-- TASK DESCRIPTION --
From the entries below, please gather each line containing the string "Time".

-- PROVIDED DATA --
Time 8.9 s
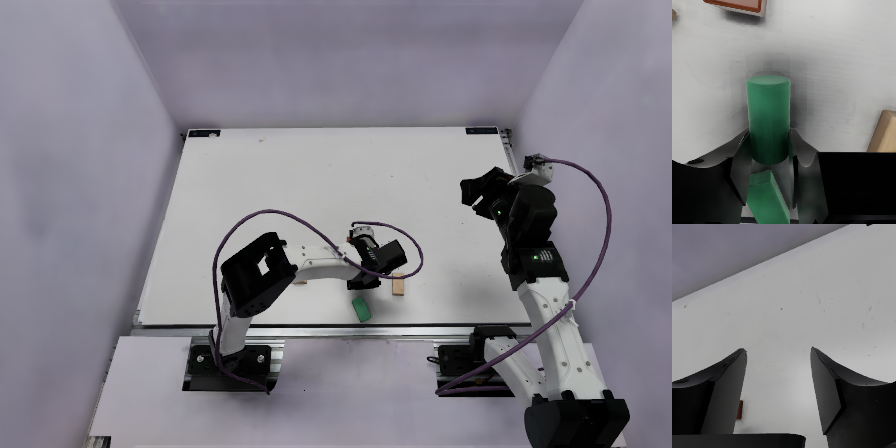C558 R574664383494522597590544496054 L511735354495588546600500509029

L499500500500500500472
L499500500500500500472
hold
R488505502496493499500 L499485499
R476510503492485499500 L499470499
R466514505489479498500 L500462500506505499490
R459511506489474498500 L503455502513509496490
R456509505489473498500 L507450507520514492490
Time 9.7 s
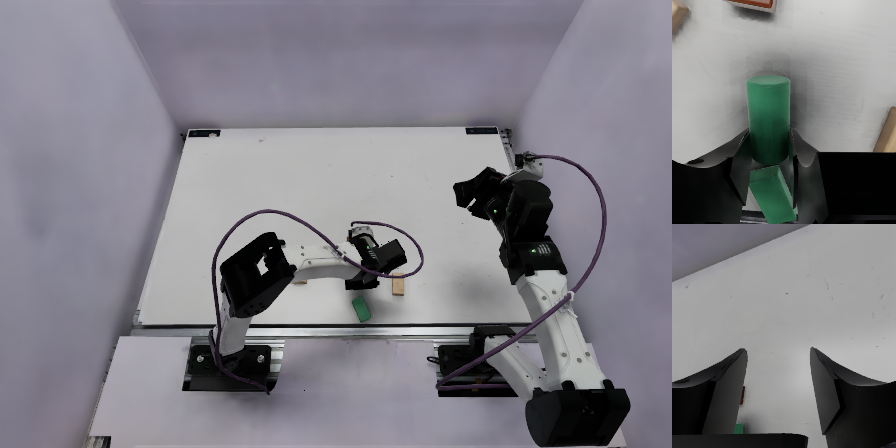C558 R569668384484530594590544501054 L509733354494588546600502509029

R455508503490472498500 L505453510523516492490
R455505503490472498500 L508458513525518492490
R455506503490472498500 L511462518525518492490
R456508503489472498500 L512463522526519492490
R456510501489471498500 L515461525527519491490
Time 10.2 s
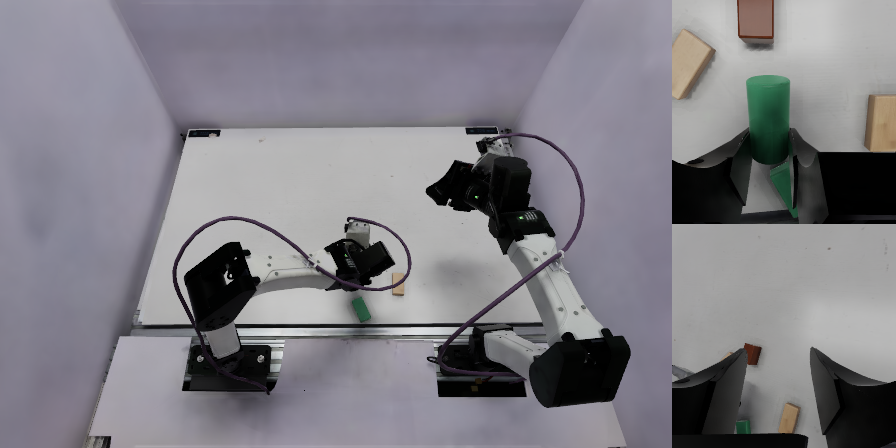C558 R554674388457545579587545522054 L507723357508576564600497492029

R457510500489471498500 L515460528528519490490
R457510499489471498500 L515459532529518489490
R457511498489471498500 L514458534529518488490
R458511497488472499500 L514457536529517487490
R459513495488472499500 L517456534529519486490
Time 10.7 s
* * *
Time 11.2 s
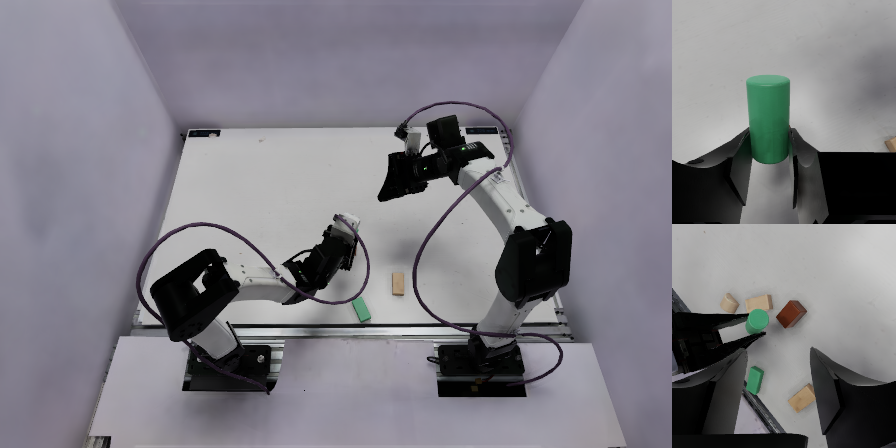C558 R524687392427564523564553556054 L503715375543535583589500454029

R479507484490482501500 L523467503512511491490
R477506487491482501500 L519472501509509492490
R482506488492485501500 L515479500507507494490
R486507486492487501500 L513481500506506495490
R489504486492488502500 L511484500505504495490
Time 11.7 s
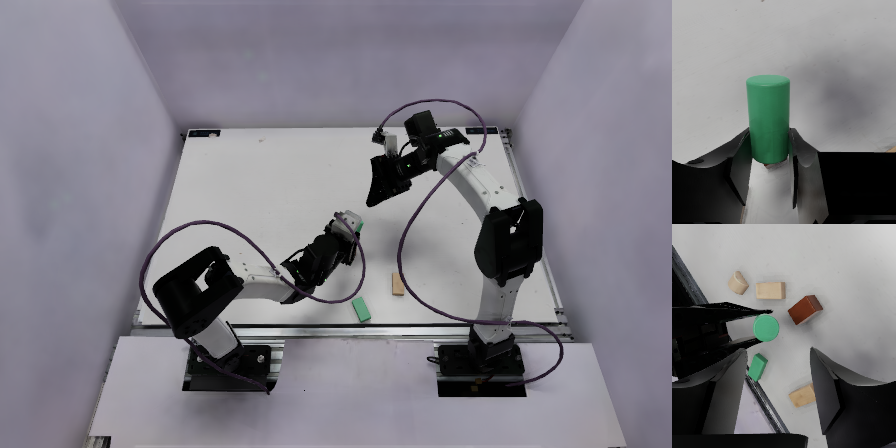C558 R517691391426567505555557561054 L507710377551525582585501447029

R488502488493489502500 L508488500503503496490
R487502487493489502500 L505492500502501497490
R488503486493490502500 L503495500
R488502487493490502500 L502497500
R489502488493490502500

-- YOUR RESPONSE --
Time 8.9 s
Time 9.7 s
Time 10.2 s
Time 10.7 s
Time 11.2 s
Time 11.7 s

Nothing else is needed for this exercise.